Let's illustrate visually on how this works.
Note: It's important to know sinusoid basis is expressed as complex exponetials and Dot product is between a real signal and a complex exponentials. We will illustrate the complex exponential as a real and imaginary part in below example.
The plots above illustrate the process of obtaining the Fourier coefficients of a square wave signal by performing a dot product operation between the input signal and the complex sinusoidal basis functions corresponding to the first 8 rows of the DFT matrix.
Input Signal: The topmost plot shows the square wave input signal.
Dot Products: Each of the subsequent 8 plots shows the real part (in orange) and imaginary part (in purple) of a different complex sinusoidal basis function. The green dashed line represents the magnitude of the dot product operation between the complex sinusoid and the input signal. The magnitude of the dot product represents the magnitude of the contribution of that basis function to the overall signal - in other words, the Fourier coefficient for that frequency.
Magnitude Spectrum: The bottom plot shows the magnitude spectrum of the first 8 Fourier coefficients.
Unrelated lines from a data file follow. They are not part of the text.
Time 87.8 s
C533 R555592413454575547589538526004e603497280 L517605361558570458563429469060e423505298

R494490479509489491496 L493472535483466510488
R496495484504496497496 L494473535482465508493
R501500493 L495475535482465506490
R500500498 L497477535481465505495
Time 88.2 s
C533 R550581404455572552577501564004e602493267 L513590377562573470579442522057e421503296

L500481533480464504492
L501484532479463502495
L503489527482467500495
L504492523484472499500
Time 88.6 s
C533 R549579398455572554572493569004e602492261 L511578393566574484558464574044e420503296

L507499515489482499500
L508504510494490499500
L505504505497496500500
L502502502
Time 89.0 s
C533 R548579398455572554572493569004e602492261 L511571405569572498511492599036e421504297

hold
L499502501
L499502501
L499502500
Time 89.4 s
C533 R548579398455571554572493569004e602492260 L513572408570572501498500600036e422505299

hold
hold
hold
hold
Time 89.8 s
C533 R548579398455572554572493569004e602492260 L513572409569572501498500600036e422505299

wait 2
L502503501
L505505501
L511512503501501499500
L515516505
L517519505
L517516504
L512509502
Each point on the plot corresponds to the magnitude of the Fourier coefficient for a specific frequency.
As can be seen, the basis functions that match the frequency components present in the square wave (i.e., the fundamental frequency and its odd harmonics) result in larger dot product magnitudes, reflecting the fact that these frequencies are the ones that contribute the most to the square wave signal. Conversely, the basis functions that do not match the frequency components in the square wave result in a dot product magnitude close to zero, indicating a small contribution to the signal.
Summary
The Fourier Transform is a powerful mathematical tool used to decompose time-series data into its frequency components.
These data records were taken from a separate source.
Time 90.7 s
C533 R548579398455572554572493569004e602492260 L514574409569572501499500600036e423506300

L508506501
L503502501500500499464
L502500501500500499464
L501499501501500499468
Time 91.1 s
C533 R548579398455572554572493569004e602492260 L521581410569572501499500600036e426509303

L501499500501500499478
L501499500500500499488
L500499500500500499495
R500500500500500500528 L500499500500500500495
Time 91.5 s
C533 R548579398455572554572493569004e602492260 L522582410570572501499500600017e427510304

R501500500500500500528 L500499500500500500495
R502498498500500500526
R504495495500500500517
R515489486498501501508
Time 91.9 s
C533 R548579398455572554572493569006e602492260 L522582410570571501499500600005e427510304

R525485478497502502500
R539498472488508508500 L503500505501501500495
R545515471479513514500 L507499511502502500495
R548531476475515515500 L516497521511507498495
The Discrete Fourier Transform (DFT) is a specific implementation of the Fourier Transform that operates on discrete, sampled data.
The DFT matrix is a set of basis vectors in the frequency domain. Each row represents a different frequency component.
When the DFT is applied to a time-series signal, it essentially computes the dot product of the signal with each basis vector in the DFT matrix. This operation measures the 'similarity' or 'contribution' of each frequency component to the overall signal. One can think this as a template matching algorithm where each template is the fourier basis.
The output of the DFT operation, called the Fourier coefficients, can be thought of as analogous to eigenvalues. They represent the contribution or 'strength' of each corresponding frequency component (basis vector) in the signal.
While the DFT operation shares some similarities with the process of finding eigenvalues and eigenvectors, it's not exactly the same. The DFT basis vectors are not eigenvectors of a specific matrix, and the Fourier coefficients are not eigenvalues in the traditional sense.
The DFT operation can be thought of as a change of basis from the time domain to the frequency domain. It provides a way to analyze the frequency content of a time-domain signal.
In conclusion, the DFT operation measures the similarity between a signal and a set of sinusoidal templates (the Fourier basis vectors) of different frequencies. The Fourier coefficients (the results of the DFT) represent the contribution of each frequency component to the overall signal.